Оратор – это создатель реальности, но его, в свою очередь, уже выписала/выпестовала реальность, которая пишет им самое же себя. А поскольку людям время от времени требуется ротация ярлыков и бирок, то возникает и нужда в новых ораторах-трибунах-глашатаях. Как СВЧ-печи создают электромагнитное поле, в котором частицы приходят в движение, так и умелая риторика создает напряжение поля, но не электромагнитного, а эмоционально-информационного. Для создания возмущения в это поле через средства массовой информации «вбрасывается» какая-нибудь глобальная метафора: свобода, независимость, языковой вопрос… и процесс моментально начинается. А когда достигает нужного градуса, производится ротация ярлыков. Люди ведь могут поверить в самую гнусную ложь, если эта ложь даст им, например, представление об их значимости, могуществе, наделит их жизнь смыслом. Такое воздействие риторики бессовестности обеспечивает наикратчайший путь к манипулированию человеком, к зомбификации. Понятие зомбификация подразумевает процесс превращения человека в раба путем программирования его психики. Только вставшие на этот путь «зомби первого поколения» имеют изъяны, делающими их непригодными для решения сложных задач, поэтому для создания «зомби второго поколения» используется более обширный комплекс неразрешенных изощренных средств риторики бессовестности.

      1. «Несловá».

К неразрешенным риторическим диверсиям можно отнести разнообразные ловушки типа «несловá» – необычные сочетание букв или звуков (например, «блудный флюид», «межушный ганглий», «хтонично-няшное божество с тентаклями и гипнокинезом»). Такие «несловá», изрешетив «психологический фон» оппонента, в то же время частично замещают у заинтересовавшегося слушателя нормативные элементы языка литературного, тем самым подменяя «психическую реальность» (для этого особенно удобны аббревиатуры, неологизмы, иноязычные заимствования, «йазык падонкафф», «кащенизмы» и т. п.).

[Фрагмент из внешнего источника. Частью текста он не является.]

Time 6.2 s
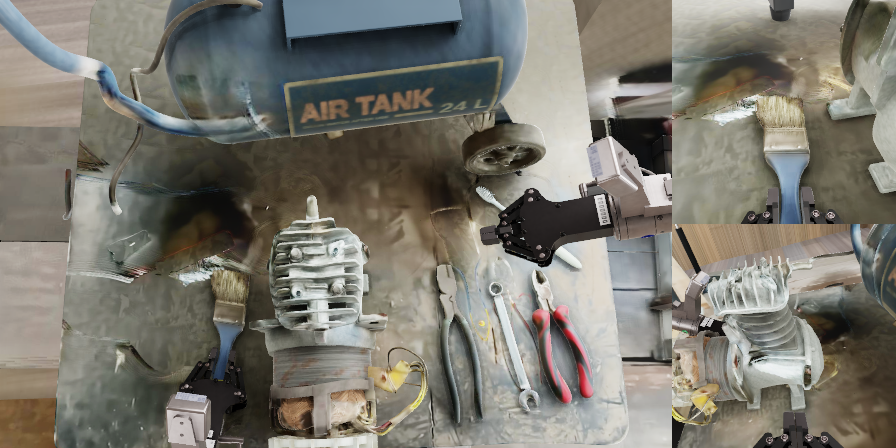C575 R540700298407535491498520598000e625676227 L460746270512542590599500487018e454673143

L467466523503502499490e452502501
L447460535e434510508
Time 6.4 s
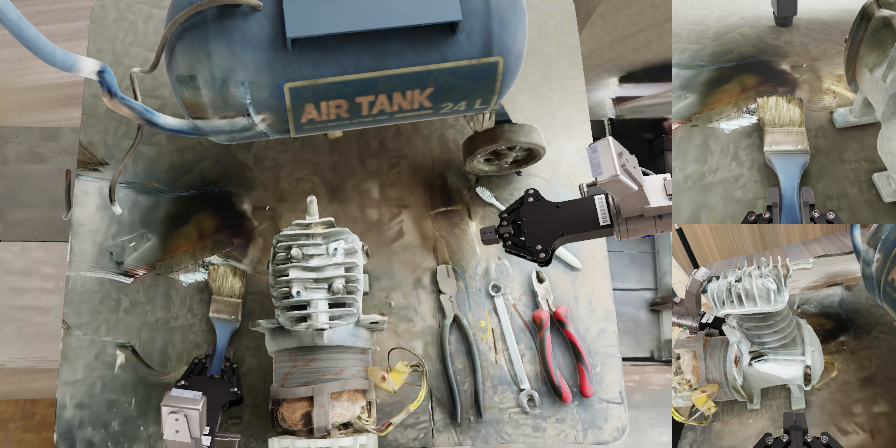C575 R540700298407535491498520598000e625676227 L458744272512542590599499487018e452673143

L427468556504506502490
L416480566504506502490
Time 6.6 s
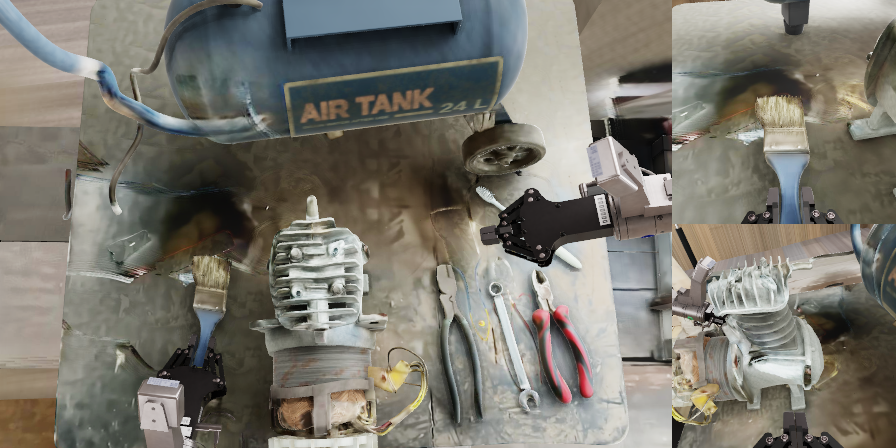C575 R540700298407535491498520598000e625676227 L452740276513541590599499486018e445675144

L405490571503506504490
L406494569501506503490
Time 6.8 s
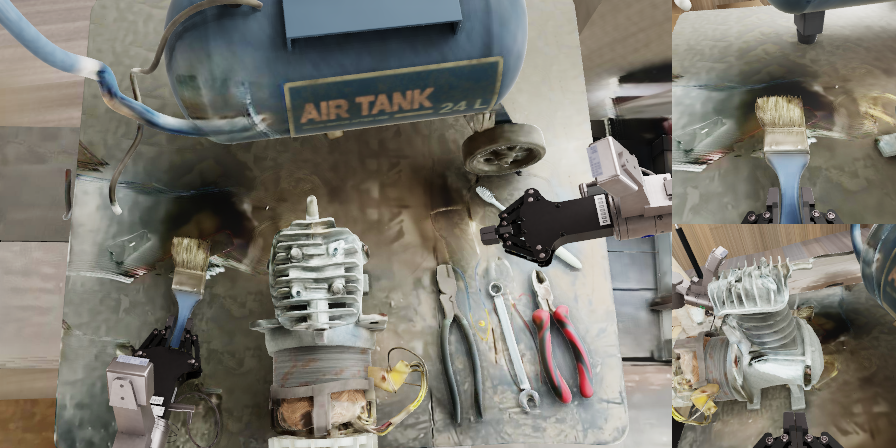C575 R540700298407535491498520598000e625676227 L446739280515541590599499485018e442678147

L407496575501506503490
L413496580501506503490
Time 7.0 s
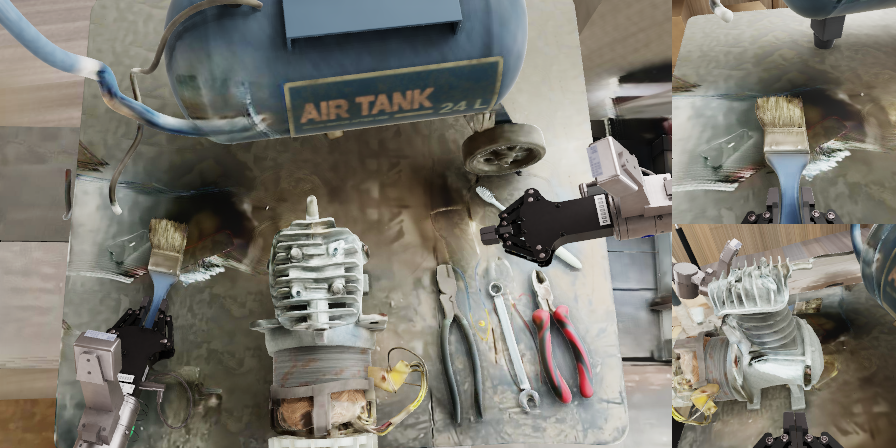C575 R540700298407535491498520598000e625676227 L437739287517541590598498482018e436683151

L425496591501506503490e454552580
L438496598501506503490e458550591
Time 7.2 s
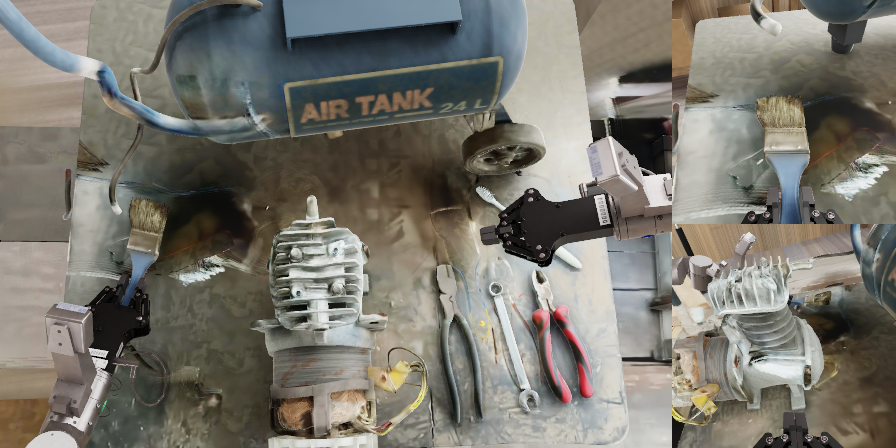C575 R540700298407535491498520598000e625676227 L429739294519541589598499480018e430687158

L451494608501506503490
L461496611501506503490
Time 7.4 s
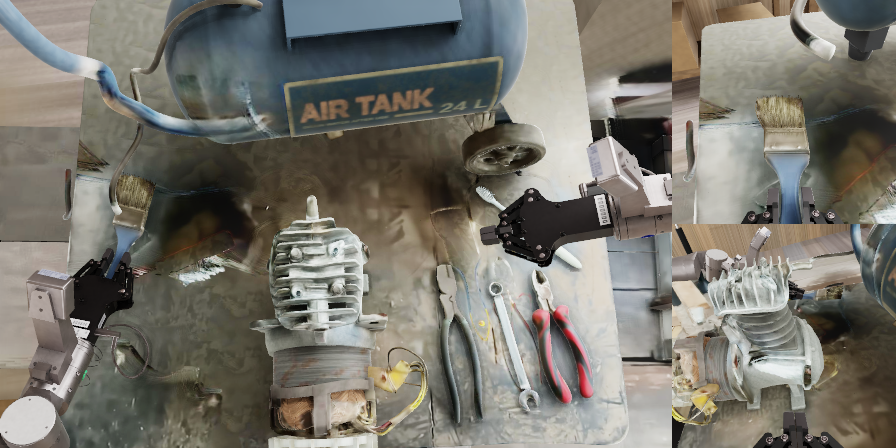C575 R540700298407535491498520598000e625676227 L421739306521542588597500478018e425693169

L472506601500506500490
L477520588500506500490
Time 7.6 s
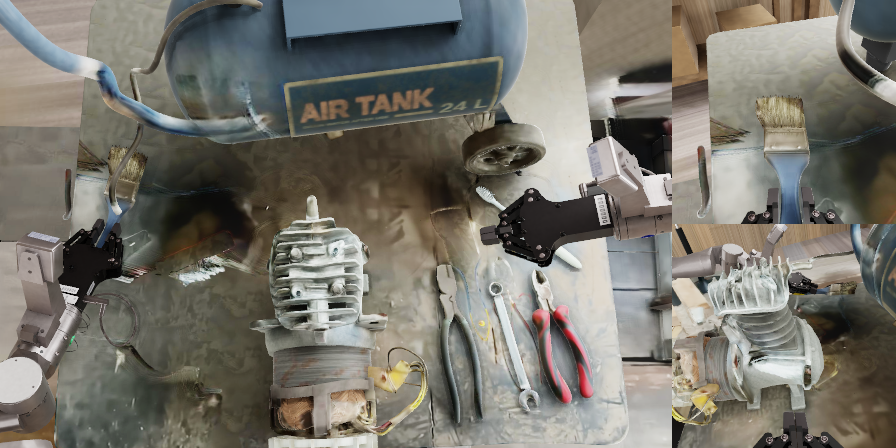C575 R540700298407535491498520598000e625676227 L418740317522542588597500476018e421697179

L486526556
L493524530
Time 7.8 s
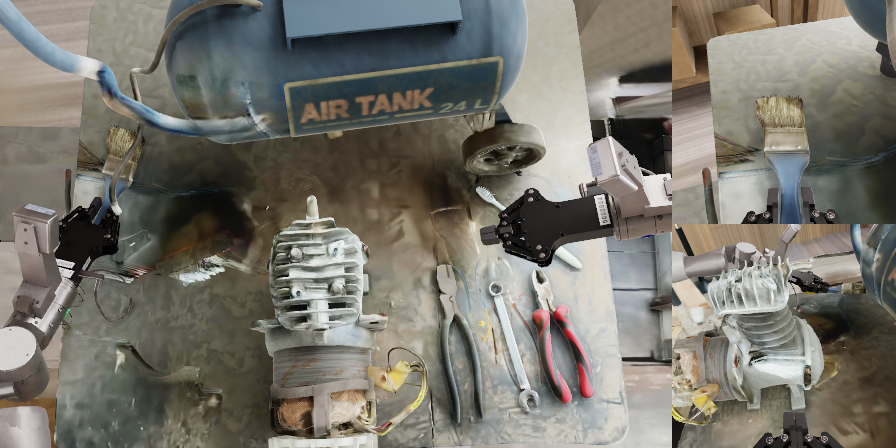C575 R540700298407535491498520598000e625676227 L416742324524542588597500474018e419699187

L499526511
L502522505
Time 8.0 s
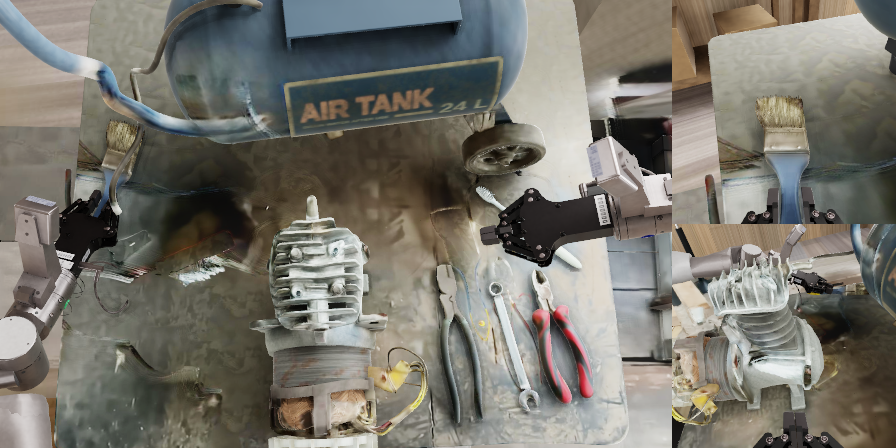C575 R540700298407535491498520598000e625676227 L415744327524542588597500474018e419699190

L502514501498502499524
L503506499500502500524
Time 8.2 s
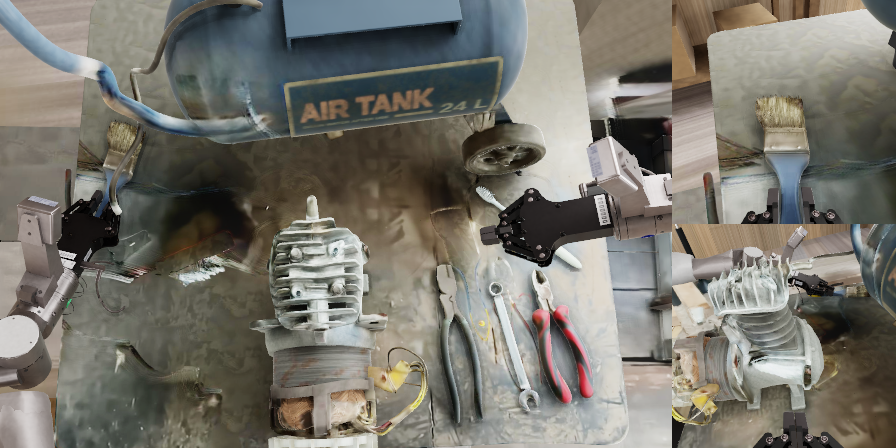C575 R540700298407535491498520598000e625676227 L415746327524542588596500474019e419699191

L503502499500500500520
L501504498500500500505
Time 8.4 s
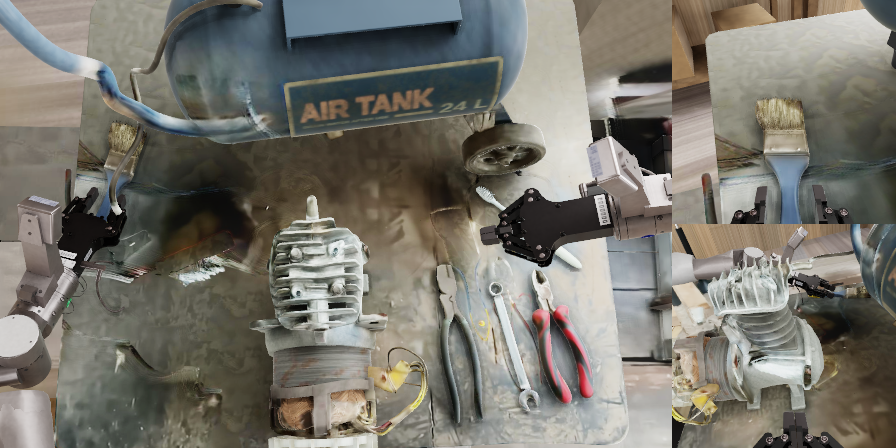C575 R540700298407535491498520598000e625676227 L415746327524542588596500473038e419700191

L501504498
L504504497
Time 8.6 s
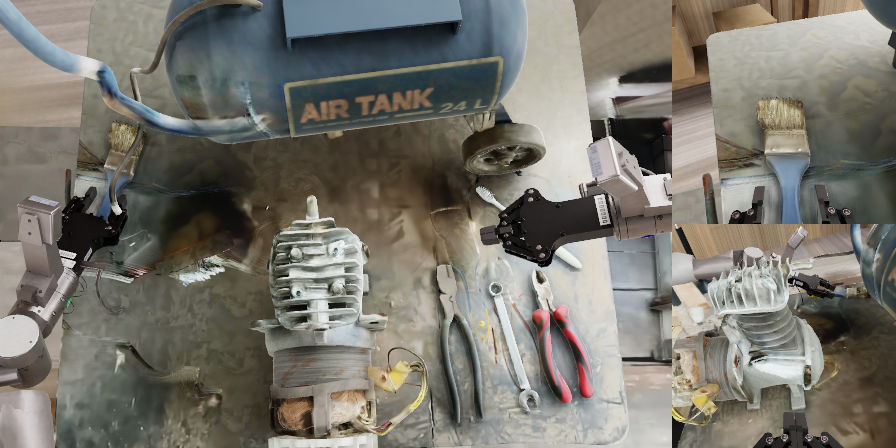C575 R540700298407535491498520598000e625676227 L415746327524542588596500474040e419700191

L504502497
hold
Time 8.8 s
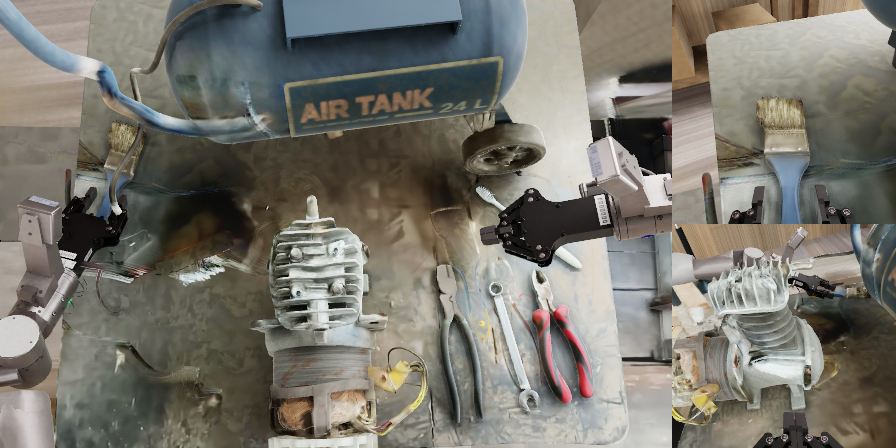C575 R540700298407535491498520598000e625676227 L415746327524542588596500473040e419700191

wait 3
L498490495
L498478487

Такие риторические конструкции работают как вирус, т. е. встраиваются в язык и рекомбинируют у оппонента привычную модель понимания, заставляя сосредоточиться на адаптации новых понятийных конструкций к собственному вербальному полю. Бездна непонимания гарантирована.

Где бы найти благоприятные примеры риторического конструирования реальности, ведущие не к зомбификации и деградации, а к развитию и усовершенствованию человеческой души? Они есть, несомненно, но доброта и любовь не терпят формы лозунга или слогана, потому риторика убеждения, избегая фальши, стремится к другим формам.

Перефразируя О. Генри, скажем: слова, которые мы выбираем… Это разные пути, разные дороги. Они открывают двери в разные реальности.